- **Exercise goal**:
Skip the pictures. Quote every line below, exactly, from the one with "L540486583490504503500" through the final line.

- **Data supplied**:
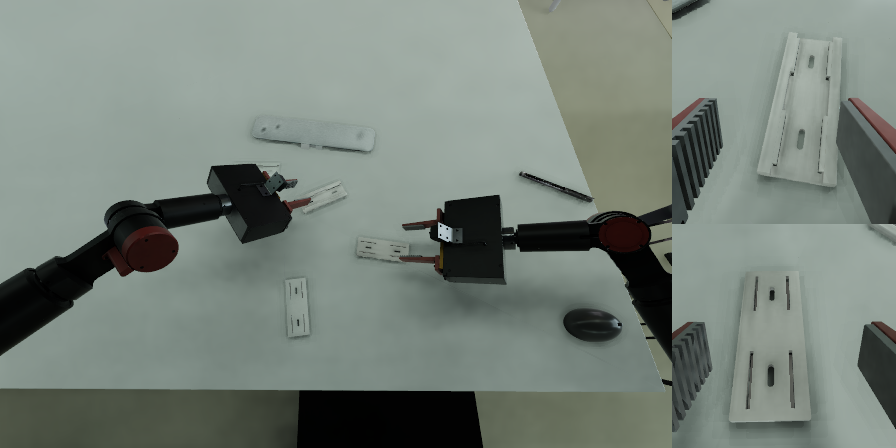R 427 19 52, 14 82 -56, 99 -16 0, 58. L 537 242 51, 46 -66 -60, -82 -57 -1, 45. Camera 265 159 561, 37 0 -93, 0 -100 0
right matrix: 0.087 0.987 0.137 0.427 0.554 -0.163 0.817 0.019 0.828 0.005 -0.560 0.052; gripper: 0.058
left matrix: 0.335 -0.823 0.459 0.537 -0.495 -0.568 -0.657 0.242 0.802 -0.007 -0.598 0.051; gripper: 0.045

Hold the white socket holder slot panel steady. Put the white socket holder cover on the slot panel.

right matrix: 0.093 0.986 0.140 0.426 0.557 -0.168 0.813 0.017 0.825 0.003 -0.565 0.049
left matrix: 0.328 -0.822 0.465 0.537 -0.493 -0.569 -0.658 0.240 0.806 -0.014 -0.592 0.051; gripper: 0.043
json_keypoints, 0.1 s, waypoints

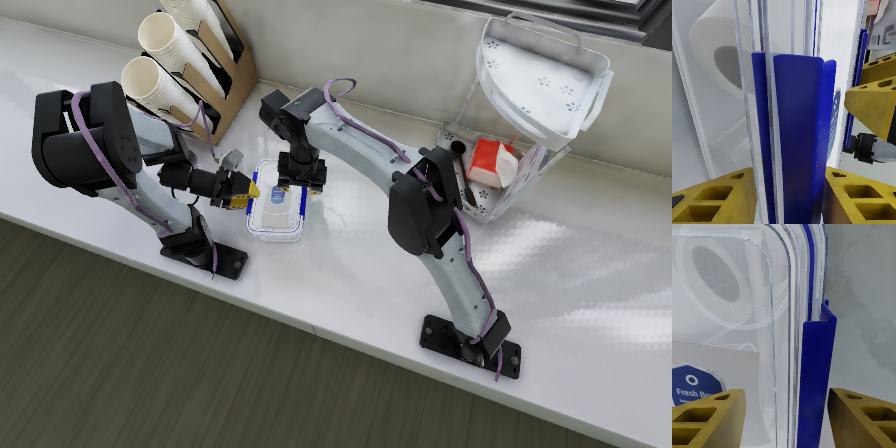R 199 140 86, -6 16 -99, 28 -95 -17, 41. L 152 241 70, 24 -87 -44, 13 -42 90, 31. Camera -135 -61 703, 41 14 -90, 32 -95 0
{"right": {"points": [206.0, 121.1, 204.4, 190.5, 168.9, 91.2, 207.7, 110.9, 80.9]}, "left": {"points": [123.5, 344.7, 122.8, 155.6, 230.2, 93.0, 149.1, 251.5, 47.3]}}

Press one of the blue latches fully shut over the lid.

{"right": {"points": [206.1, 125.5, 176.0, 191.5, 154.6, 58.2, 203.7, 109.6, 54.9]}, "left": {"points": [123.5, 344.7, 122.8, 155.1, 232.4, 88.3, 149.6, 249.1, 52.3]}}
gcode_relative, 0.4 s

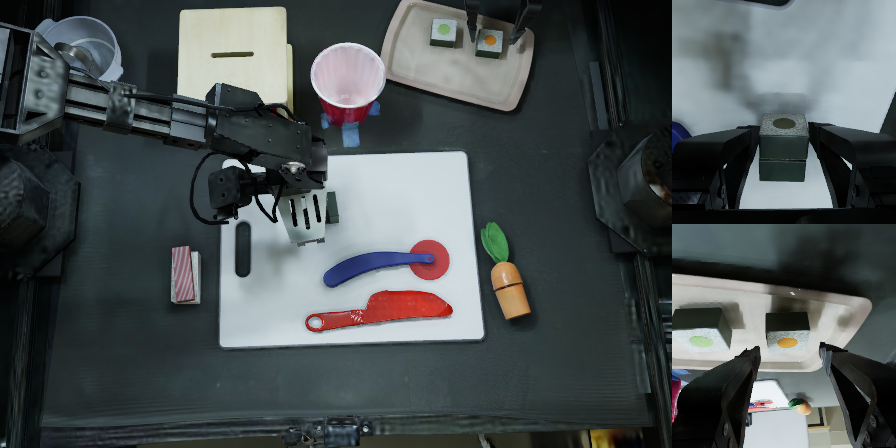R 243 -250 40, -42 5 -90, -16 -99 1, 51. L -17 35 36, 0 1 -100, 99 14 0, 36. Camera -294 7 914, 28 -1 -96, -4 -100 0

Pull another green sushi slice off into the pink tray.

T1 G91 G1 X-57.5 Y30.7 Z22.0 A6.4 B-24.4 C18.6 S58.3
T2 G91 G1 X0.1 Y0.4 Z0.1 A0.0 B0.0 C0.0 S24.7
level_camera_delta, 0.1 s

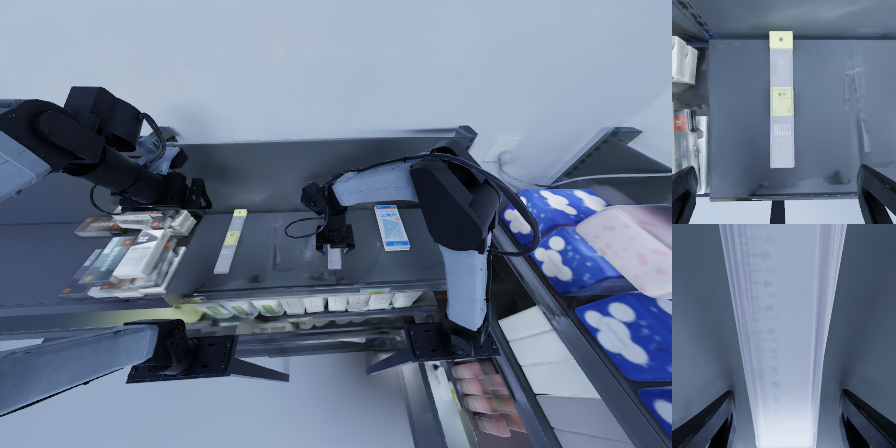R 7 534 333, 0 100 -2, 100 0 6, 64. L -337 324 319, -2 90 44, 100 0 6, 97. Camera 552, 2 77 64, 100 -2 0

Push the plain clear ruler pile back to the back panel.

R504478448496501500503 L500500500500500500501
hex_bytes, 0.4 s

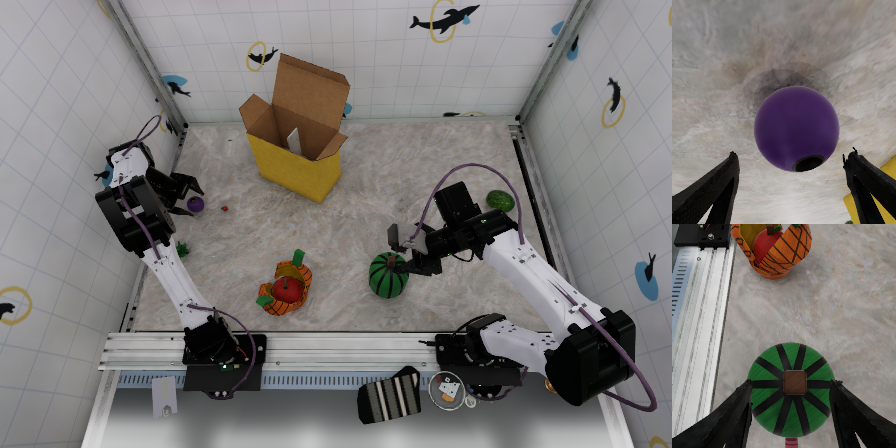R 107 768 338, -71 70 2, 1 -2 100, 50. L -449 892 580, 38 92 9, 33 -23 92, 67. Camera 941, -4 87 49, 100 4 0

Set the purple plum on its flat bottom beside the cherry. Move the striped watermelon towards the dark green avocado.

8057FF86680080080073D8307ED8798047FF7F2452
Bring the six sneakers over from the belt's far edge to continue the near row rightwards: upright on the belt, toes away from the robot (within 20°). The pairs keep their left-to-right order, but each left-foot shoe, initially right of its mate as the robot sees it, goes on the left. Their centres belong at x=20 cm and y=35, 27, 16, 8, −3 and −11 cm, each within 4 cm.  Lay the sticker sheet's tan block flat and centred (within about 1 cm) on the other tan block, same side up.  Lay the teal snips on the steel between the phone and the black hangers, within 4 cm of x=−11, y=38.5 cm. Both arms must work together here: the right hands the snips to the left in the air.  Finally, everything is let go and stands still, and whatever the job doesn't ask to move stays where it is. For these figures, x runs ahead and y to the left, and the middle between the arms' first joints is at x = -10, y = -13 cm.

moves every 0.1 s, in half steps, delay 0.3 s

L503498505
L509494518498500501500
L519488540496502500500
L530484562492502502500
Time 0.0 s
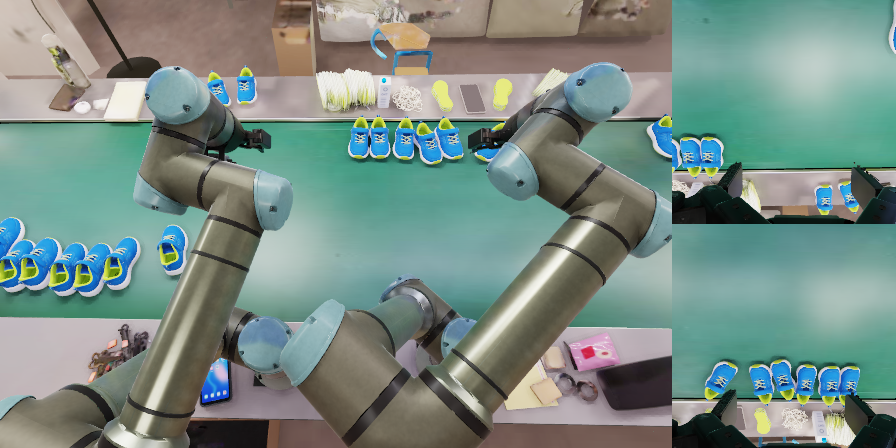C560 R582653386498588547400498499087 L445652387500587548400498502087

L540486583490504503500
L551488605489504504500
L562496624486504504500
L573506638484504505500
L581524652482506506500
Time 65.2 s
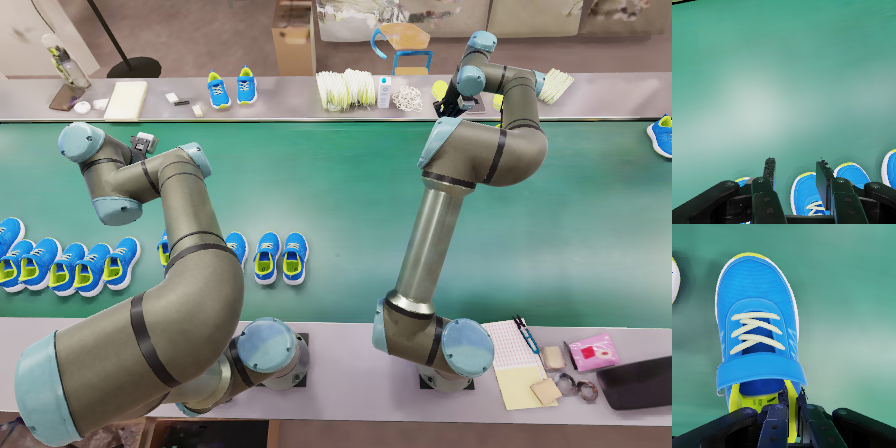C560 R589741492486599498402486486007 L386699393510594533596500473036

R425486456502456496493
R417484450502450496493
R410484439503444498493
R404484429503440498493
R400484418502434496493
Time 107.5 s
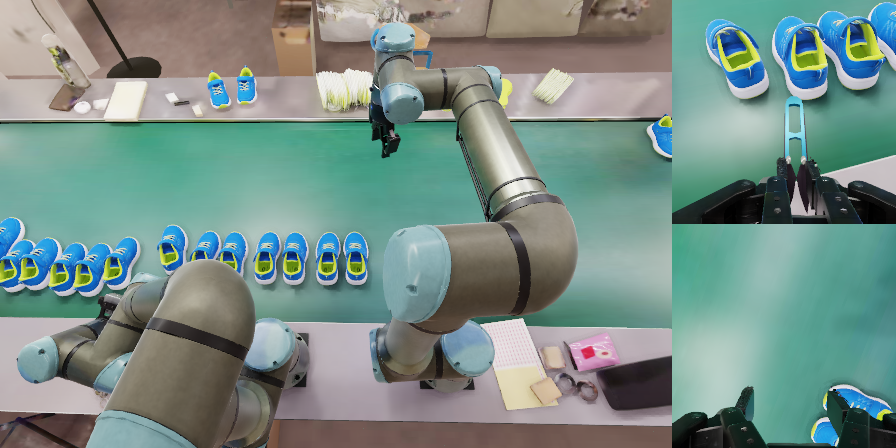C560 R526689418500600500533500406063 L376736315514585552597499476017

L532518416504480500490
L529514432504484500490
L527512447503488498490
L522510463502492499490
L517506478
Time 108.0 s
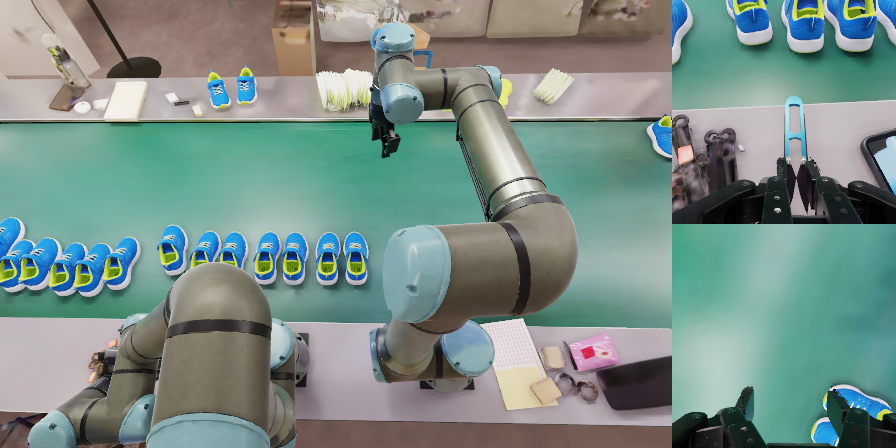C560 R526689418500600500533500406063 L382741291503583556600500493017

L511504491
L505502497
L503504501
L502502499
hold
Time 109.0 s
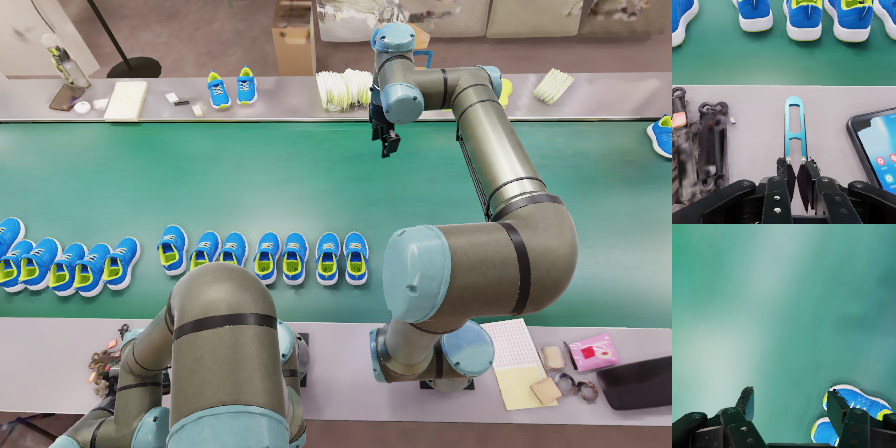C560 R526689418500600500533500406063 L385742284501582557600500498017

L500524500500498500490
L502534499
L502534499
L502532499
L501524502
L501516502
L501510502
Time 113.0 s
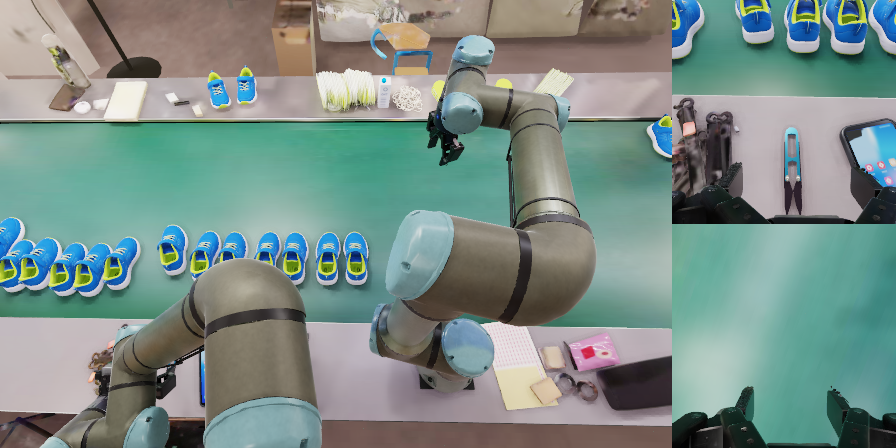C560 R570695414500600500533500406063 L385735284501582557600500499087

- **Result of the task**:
L540486583490504503500
L551488605489504504500
L562496624486504504500
L573506638484504505500
L581524652482506506500
Time 65.2 s
C560 R589741492486599498402486486007 L386699393510594533596500473036

R425486456502456496493
R417484450502450496493
R410484439503444498493
R404484429503440498493
R400484418502434496493
Time 107.5 s
C560 R526689418500600500533500406063 L376736315514585552597499476017

L532518416504480500490
L529514432504484500490
L527512447503488498490
L522510463502492499490
L517506478
Time 108.0 s
C560 R526689418500600500533500406063 L382741291503583556600500493017

L511504491
L505502497
L503504501
L502502499
hold
Time 109.0 s
C560 R526689418500600500533500406063 L385742284501582557600500498017

L500524500500498500490
L502534499
L502534499
L502532499
L501524502
L501516502
L501510502
Time 113.0 s
C560 R570695414500600500533500406063 L385735284501582557600500499087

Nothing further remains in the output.